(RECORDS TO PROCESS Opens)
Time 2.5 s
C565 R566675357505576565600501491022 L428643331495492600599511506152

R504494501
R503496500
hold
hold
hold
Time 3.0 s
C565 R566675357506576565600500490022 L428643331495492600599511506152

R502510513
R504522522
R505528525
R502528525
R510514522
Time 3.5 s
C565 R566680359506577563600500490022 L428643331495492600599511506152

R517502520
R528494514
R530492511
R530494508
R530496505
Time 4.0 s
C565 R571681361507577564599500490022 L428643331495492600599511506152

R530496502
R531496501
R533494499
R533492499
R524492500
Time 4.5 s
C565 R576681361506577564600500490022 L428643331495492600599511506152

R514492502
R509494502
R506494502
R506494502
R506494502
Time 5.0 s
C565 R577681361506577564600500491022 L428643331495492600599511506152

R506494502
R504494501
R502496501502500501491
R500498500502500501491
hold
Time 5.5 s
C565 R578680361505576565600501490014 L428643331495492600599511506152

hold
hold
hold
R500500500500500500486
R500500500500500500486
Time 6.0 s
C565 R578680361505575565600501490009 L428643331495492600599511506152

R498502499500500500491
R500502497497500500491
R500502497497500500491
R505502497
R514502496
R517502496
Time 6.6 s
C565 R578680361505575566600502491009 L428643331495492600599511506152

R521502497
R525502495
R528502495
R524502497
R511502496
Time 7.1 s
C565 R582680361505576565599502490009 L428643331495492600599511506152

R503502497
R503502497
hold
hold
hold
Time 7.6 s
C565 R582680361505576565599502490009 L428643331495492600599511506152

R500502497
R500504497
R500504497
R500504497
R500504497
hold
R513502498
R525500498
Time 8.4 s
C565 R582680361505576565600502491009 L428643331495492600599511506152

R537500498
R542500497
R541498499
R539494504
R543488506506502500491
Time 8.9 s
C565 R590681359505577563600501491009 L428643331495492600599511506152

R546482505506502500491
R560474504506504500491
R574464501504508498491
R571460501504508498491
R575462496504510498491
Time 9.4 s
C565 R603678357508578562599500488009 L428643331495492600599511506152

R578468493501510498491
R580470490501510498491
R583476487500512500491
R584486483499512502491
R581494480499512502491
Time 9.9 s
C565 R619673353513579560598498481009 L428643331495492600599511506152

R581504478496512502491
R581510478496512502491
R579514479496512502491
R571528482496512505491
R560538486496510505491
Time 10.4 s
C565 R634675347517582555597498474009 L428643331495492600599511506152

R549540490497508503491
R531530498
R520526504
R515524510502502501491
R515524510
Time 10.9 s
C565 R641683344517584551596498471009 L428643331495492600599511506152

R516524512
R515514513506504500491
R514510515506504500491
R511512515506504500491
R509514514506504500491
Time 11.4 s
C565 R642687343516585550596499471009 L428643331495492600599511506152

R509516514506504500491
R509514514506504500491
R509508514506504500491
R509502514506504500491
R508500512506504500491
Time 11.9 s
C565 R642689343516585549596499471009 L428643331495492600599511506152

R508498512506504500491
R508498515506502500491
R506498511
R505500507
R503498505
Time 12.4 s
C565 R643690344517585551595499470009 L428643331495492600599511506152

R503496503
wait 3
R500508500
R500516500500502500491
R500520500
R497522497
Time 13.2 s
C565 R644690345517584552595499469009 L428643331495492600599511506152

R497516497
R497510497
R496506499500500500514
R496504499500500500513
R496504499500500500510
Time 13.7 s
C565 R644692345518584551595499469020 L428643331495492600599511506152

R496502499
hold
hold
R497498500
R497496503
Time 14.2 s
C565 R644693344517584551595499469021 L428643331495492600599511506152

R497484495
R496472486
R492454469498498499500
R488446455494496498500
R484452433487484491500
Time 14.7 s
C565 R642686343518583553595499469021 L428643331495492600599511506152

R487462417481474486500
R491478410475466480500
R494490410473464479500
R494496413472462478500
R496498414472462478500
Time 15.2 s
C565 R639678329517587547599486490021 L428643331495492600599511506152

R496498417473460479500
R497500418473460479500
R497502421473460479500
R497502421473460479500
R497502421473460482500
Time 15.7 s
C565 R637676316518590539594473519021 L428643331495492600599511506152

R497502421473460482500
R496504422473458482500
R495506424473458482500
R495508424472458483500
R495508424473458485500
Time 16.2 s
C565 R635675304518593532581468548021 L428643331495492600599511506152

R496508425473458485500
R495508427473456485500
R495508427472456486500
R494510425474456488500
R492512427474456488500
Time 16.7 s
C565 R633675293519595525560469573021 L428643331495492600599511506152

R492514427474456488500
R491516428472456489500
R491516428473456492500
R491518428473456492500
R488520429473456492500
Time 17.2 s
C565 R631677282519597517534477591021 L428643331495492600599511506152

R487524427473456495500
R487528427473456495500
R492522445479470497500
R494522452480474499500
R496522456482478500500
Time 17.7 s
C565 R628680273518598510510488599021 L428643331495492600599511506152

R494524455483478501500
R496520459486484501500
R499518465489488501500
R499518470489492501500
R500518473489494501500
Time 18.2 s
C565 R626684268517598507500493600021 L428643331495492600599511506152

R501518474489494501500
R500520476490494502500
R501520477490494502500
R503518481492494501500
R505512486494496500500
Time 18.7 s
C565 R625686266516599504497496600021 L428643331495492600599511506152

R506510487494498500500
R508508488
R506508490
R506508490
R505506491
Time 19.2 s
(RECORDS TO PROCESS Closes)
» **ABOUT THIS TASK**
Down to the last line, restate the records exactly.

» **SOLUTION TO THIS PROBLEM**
Time 2.5 s
C565 R566675357505576565600501491022 L428643331495492600599511506152

R504494501
R503496500
hold
hold
hold
Time 3.0 s
C565 R566675357506576565600500490022 L428643331495492600599511506152

R502510513
R504522522
R505528525
R502528525
R510514522
Time 3.5 s
C565 R566680359506577563600500490022 L428643331495492600599511506152

R517502520
R528494514
R530492511
R530494508
R530496505
Time 4.0 s
C565 R571681361507577564599500490022 L428643331495492600599511506152

R530496502
R531496501
R533494499
R533492499
R524492500
Time 4.5 s
C565 R576681361506577564600500490022 L428643331495492600599511506152

R514492502
R509494502
R506494502
R506494502
R506494502
Time 5.0 s
C565 R577681361506577564600500491022 L428643331495492600599511506152

R506494502
R504494501
R502496501502500501491
R500498500502500501491
hold
Time 5.5 s
C565 R578680361505576565600501490014 L428643331495492600599511506152

hold
hold
hold
R500500500500500500486
R500500500500500500486
Time 6.0 s
C565 R578680361505575565600501490009 L428643331495492600599511506152

R498502499500500500491
R500502497497500500491
R500502497497500500491
R505502497
R514502496
R517502496
Time 6.6 s
C565 R578680361505575566600502491009 L428643331495492600599511506152

R521502497
R525502495
R528502495
R524502497
R511502496
Time 7.1 s
C565 R582680361505576565599502490009 L428643331495492600599511506152

R503502497
R503502497
hold
hold
hold
Time 7.6 s
C565 R582680361505576565599502490009 L428643331495492600599511506152

R500502497
R500504497
R500504497
R500504497
R500504497
hold
R513502498
R525500498
Time 8.4 s
C565 R582680361505576565600502491009 L428643331495492600599511506152

R537500498
R542500497
R541498499
R539494504
R543488506506502500491
Time 8.9 s
C565 R590681359505577563600501491009 L428643331495492600599511506152

R546482505506502500491
R560474504506504500491
R574464501504508498491
R571460501504508498491
R575462496504510498491
Time 9.4 s
C565 R603678357508578562599500488009 L428643331495492600599511506152

R578468493501510498491
R580470490501510498491
R583476487500512500491
R584486483499512502491
R581494480499512502491
Time 9.9 s
C565 R619673353513579560598498481009 L428643331495492600599511506152

R581504478496512502491
R581510478496512502491
R579514479496512502491
R571528482496512505491
R560538486496510505491
Time 10.4 s
C565 R634675347517582555597498474009 L428643331495492600599511506152

R549540490497508503491
R531530498
R520526504
R515524510502502501491
R515524510
Time 10.9 s
C565 R641683344517584551596498471009 L428643331495492600599511506152

R516524512
R515514513506504500491
R514510515506504500491
R511512515506504500491
R509514514506504500491
Time 11.4 s
C565 R642687343516585550596499471009 L428643331495492600599511506152

R509516514506504500491
R509514514506504500491
R509508514506504500491
R509502514506504500491
R508500512506504500491
Time 11.9 s
C565 R642689343516585549596499471009 L428643331495492600599511506152

R508498512506504500491
R508498515506502500491
R506498511
R505500507
R503498505
Time 12.4 s
C565 R643690344517585551595499470009 L428643331495492600599511506152

R503496503
wait 3
R500508500
R500516500500502500491
R500520500
R497522497
Time 13.2 s
C565 R644690345517584552595499469009 L428643331495492600599511506152

R497516497
R497510497
R496506499500500500514
R496504499500500500513
R496504499500500500510
Time 13.7 s
C565 R644692345518584551595499469020 L428643331495492600599511506152

R496502499
hold
hold
R497498500
R497496503
Time 14.2 s
C565 R644693344517584551595499469021 L428643331495492600599511506152

R497484495
R496472486
R492454469498498499500
R488446455494496498500
R484452433487484491500
Time 14.7 s
C565 R642686343518583553595499469021 L428643331495492600599511506152

R487462417481474486500
R491478410475466480500
R494490410473464479500
R494496413472462478500
R496498414472462478500
Time 15.2 s
C565 R639678329517587547599486490021 L428643331495492600599511506152

R496498417473460479500
R497500418473460479500
R497502421473460479500
R497502421473460479500
R497502421473460482500
Time 15.7 s
C565 R637676316518590539594473519021 L428643331495492600599511506152

R497502421473460482500
R496504422473458482500
R495506424473458482500
R495508424472458483500
R495508424473458485500
Time 16.2 s
C565 R635675304518593532581468548021 L428643331495492600599511506152

R496508425473458485500
R495508427473456485500
R495508427472456486500
R494510425474456488500
R492512427474456488500
Time 16.7 s
C565 R633675293519595525560469573021 L428643331495492600599511506152

R492514427474456488500
R491516428472456489500
R491516428473456492500
R491518428473456492500
R488520429473456492500
Time 17.2 s
C565 R631677282519597517534477591021 L428643331495492600599511506152

R487524427473456495500
R487528427473456495500
R492522445479470497500
R494522452480474499500
R496522456482478500500
Time 17.7 s
C565 R628680273518598510510488599021 L428643331495492600599511506152

R494524455483478501500
R496520459486484501500
R499518465489488501500
R499518470489492501500
R500518473489494501500
Time 18.2 s
C565 R626684268517598507500493600021 L428643331495492600599511506152

R501518474489494501500
R500520476490494502500
R501520477490494502500
R503518481492494501500
R505512486494496500500
Time 18.7 s
C565 R625686266516599504497496600021 L428643331495492600599511506152

R506510487494498500500
R508508488
R506508490
R506508490
R505506491
Time 19.2 s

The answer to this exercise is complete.